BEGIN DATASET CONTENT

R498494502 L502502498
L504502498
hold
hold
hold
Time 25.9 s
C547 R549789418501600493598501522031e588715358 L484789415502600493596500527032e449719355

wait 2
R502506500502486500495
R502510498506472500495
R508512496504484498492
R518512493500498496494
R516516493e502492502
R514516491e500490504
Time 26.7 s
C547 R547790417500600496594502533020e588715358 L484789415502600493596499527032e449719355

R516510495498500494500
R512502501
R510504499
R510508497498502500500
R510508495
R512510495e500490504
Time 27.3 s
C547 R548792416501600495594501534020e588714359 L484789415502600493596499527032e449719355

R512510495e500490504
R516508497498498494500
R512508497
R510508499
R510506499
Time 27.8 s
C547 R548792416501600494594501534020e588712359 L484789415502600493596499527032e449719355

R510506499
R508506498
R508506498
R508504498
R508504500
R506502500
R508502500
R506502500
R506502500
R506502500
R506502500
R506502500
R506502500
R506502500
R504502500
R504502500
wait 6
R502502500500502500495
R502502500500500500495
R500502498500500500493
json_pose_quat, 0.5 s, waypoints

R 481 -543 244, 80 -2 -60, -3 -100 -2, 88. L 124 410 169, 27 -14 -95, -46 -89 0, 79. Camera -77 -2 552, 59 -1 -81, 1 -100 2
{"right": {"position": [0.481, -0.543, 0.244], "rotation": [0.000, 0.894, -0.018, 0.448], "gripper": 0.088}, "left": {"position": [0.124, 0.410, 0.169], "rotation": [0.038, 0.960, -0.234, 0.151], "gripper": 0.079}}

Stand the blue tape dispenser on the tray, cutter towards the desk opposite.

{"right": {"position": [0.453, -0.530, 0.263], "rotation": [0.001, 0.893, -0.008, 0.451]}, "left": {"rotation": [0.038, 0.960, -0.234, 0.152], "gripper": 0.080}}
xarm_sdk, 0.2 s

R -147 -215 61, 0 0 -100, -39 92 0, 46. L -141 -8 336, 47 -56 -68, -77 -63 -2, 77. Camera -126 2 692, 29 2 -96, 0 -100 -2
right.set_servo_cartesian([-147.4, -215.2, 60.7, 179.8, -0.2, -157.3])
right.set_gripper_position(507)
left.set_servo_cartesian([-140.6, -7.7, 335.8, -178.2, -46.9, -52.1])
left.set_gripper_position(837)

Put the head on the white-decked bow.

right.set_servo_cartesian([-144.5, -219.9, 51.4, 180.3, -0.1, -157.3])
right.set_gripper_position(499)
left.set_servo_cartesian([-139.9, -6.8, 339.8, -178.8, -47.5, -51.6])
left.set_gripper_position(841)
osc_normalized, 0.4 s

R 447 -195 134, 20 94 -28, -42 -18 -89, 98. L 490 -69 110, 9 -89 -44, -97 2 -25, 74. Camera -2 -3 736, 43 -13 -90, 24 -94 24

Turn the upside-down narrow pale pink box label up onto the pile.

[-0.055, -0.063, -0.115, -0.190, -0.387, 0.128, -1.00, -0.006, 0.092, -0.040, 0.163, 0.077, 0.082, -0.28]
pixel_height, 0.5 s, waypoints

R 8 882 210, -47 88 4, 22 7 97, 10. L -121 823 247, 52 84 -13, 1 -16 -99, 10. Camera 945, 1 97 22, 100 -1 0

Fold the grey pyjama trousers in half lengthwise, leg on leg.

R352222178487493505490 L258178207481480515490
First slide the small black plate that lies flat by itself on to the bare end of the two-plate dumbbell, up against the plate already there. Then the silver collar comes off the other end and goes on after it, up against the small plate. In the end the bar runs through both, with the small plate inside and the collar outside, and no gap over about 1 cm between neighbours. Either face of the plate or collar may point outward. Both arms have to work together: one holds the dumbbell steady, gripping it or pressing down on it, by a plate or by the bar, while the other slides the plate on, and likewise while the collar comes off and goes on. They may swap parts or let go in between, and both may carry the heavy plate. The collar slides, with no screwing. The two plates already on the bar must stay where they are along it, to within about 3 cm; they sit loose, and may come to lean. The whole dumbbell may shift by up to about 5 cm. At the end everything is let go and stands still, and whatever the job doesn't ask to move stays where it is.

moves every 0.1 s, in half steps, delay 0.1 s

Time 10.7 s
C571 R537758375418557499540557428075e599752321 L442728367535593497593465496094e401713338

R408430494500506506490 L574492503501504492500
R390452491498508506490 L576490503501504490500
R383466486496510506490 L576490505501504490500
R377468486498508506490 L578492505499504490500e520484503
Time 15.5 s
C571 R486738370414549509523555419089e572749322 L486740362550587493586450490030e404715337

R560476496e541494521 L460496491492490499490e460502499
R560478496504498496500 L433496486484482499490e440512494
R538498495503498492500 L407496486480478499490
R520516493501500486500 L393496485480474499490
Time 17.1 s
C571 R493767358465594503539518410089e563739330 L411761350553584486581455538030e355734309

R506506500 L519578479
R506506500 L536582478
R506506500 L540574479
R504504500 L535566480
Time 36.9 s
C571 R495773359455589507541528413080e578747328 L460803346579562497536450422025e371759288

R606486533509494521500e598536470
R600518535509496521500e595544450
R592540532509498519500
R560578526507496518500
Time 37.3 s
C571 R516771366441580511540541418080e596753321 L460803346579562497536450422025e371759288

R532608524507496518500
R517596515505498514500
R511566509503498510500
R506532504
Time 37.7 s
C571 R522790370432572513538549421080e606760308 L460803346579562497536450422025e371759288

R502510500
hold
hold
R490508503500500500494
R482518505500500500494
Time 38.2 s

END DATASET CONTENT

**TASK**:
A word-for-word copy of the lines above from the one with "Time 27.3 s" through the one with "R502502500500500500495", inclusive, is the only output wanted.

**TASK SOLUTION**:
Time 27.3 s
C547 R548792416501600495594501534020e588714359 L484789415502600493596499527032e449719355

R512510495e500490504
R516508497498498494500
R512508497
R510508499
R510506499
Time 27.8 s
C547 R548792416501600494594501534020e588712359 L484789415502600493596499527032e449719355

R510506499
R508506498
R508506498
R508504498
R508504500
R506502500
R508502500
R506502500
R506502500
R506502500
R506502500
R506502500
R506502500
R506502500
R504502500
R504502500
wait 6
R502502500500502500495
R502502500500500500495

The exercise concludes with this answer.